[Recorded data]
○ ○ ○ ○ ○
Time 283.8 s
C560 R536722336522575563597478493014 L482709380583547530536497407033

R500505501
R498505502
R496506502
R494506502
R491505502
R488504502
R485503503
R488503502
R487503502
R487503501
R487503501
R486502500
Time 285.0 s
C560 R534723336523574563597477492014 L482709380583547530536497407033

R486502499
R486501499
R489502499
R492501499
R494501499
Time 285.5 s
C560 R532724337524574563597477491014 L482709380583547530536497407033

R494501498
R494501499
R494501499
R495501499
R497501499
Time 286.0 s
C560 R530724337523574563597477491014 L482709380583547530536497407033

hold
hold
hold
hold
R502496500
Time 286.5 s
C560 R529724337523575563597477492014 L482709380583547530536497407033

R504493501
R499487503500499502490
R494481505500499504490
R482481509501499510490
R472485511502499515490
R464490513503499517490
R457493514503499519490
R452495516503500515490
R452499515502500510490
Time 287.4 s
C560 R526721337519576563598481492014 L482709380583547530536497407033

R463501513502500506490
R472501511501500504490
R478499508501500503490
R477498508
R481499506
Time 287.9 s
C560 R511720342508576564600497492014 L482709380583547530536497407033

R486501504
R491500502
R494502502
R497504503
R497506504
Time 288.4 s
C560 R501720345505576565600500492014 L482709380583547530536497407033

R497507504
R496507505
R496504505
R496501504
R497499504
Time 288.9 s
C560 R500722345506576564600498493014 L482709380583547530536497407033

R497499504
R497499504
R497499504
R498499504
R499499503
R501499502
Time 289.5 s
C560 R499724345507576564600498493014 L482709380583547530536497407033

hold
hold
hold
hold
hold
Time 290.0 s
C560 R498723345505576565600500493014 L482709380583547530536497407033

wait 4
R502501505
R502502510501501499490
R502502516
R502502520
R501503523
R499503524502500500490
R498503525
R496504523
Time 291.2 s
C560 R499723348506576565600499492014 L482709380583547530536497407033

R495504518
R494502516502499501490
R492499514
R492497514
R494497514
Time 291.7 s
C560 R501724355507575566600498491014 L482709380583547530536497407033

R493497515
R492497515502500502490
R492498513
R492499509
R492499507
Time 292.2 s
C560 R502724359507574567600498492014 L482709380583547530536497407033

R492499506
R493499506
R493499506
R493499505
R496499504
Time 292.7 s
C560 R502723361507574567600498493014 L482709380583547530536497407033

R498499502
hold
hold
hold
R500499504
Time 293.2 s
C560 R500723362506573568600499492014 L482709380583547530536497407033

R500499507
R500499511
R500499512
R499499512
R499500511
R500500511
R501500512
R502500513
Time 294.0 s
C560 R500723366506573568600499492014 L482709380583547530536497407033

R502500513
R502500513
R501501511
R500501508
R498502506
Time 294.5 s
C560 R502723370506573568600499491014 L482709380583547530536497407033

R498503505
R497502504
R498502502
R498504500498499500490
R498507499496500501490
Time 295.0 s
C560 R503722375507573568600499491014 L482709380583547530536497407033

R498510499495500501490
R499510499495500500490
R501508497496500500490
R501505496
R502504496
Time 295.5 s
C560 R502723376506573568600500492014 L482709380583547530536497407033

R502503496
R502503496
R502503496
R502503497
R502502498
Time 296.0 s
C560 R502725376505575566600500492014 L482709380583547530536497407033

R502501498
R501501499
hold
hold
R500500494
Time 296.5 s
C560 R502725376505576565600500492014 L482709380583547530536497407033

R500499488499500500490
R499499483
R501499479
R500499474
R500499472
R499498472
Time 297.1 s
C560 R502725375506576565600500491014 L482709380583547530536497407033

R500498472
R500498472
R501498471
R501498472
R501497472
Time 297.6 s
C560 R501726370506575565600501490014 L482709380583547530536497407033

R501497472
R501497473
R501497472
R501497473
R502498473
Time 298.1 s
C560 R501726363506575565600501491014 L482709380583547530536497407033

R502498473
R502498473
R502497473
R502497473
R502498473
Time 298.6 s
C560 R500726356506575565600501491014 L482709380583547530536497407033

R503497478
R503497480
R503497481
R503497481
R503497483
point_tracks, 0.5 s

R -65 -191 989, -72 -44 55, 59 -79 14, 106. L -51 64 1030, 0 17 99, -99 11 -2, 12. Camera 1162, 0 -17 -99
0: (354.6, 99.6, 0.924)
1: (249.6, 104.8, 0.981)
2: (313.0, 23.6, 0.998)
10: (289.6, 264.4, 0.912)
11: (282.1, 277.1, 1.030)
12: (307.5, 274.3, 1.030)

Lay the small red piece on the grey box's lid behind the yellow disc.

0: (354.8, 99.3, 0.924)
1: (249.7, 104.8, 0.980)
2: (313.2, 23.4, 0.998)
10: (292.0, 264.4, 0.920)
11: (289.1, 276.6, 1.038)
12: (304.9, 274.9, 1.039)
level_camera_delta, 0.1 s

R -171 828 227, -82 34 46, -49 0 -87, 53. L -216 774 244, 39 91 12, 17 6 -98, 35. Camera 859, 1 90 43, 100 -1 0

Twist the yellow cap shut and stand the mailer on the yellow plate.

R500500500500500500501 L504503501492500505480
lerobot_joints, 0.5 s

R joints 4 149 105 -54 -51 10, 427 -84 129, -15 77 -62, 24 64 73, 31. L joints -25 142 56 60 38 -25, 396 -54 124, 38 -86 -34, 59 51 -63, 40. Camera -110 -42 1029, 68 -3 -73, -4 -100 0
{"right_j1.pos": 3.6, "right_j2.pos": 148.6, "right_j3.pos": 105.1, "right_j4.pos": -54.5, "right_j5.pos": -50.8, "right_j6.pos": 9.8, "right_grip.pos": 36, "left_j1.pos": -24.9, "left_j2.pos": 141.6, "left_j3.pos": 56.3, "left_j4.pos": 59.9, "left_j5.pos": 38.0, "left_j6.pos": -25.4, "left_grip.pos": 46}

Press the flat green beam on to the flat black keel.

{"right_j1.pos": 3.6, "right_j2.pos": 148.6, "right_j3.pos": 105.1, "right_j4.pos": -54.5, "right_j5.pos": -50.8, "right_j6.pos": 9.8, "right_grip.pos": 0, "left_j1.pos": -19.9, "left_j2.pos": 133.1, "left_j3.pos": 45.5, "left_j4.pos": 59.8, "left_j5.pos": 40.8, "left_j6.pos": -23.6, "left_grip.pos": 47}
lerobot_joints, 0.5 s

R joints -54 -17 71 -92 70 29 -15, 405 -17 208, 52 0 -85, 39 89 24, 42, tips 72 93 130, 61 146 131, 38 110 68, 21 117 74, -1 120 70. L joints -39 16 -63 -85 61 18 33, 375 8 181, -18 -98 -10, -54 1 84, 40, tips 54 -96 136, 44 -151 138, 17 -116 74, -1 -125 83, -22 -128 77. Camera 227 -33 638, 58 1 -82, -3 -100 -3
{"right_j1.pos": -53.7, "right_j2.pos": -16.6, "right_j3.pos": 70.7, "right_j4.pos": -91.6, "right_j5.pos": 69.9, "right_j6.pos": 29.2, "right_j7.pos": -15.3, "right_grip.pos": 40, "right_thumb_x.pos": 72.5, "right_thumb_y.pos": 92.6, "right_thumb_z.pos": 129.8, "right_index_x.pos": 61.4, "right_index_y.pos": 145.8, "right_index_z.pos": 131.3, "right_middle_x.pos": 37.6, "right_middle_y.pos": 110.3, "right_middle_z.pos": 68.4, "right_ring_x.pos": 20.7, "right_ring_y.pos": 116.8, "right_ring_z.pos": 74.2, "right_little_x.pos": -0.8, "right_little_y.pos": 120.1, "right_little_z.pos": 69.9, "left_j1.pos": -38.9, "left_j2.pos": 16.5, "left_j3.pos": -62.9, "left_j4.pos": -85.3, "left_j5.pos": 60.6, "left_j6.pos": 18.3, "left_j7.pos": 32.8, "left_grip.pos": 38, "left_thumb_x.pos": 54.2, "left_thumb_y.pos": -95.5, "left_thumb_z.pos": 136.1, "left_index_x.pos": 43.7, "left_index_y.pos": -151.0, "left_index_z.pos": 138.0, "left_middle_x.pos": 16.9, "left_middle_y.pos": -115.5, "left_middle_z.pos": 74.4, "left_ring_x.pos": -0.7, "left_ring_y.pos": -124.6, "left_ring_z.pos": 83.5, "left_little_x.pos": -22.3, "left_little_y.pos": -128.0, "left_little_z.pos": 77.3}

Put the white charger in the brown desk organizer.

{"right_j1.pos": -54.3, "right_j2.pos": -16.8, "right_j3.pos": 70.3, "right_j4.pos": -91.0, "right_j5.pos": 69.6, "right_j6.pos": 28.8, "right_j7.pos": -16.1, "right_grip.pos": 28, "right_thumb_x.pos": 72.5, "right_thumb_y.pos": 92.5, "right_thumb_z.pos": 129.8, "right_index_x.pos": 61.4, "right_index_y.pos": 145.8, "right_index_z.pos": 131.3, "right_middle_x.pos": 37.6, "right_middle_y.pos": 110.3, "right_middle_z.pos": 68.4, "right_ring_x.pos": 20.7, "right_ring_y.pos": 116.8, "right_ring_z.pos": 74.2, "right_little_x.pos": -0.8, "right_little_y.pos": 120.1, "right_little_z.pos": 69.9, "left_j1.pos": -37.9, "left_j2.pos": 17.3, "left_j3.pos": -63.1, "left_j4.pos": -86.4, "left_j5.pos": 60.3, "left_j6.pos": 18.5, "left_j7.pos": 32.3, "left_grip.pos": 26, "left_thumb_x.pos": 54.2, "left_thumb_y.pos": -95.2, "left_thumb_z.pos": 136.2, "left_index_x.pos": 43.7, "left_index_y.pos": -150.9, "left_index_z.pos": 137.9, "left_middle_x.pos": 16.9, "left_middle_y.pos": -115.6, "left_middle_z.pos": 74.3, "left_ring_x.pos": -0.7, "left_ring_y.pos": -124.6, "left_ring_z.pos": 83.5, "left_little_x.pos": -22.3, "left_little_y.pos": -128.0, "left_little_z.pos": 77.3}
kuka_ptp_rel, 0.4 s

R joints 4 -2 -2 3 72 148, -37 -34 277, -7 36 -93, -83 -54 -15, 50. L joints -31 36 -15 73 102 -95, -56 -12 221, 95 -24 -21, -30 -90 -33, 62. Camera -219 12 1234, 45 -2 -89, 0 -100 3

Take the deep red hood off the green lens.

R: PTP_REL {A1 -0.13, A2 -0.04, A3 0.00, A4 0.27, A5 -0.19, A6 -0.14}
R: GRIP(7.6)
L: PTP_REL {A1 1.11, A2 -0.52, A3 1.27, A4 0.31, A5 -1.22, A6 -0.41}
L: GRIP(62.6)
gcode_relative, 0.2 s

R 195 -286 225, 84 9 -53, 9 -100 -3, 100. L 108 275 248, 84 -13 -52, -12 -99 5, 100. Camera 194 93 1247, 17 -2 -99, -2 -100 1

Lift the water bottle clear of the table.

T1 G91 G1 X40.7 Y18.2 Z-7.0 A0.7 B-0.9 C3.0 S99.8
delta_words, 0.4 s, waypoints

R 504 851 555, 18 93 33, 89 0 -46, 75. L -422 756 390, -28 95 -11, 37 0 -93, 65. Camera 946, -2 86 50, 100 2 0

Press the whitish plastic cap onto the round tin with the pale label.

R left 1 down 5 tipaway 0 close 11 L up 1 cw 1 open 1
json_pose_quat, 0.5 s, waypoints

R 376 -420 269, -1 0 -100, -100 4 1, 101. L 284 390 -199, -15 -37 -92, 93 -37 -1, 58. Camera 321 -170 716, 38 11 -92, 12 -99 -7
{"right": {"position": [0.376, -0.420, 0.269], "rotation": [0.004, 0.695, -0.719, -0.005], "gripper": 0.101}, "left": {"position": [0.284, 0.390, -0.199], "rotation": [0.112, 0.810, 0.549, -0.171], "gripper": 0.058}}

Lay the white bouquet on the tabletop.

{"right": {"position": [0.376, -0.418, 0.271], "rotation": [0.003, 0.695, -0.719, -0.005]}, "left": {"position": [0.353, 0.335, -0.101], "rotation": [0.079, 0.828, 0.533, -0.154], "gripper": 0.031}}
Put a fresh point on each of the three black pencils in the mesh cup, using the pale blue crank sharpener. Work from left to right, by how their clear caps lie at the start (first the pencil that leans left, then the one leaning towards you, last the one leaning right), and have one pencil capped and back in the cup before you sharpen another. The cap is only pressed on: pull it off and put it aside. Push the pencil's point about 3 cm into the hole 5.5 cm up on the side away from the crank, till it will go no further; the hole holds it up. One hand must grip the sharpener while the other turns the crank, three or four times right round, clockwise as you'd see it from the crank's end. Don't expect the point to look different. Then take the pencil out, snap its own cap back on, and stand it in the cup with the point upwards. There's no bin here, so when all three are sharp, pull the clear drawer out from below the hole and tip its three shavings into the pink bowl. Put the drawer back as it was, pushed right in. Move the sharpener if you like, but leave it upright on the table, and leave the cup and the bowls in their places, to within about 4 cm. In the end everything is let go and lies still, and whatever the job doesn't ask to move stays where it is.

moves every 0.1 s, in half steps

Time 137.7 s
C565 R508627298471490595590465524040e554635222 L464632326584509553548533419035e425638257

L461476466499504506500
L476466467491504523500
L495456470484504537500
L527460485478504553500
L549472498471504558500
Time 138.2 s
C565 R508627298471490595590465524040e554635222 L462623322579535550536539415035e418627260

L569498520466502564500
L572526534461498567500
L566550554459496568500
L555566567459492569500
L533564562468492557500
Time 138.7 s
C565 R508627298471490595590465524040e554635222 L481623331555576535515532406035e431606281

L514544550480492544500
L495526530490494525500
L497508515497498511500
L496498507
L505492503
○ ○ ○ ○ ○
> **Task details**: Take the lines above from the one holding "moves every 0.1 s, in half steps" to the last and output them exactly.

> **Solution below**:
moves every 0.1 s, in half steps

Time 137.7 s
C565 R508627298471490595590465524040e554635222 L464632326584509553548533419035e425638257

L461476466499504506500
L476466467491504523500
L495456470484504537500
L527460485478504553500
L549472498471504558500
Time 138.2 s
C565 R508627298471490595590465524040e554635222 L462623322579535550536539415035e418627260

L569498520466502564500
L572526534461498567500
L566550554459496568500
L555566567459492569500
L533564562468492557500
Time 138.7 s
C565 R508627298471490595590465524040e554635222 L481623331555576535515532406035e431606281

L514544550480492544500
L495526530490494525500
L497508515497498511500
L496498507
L505492503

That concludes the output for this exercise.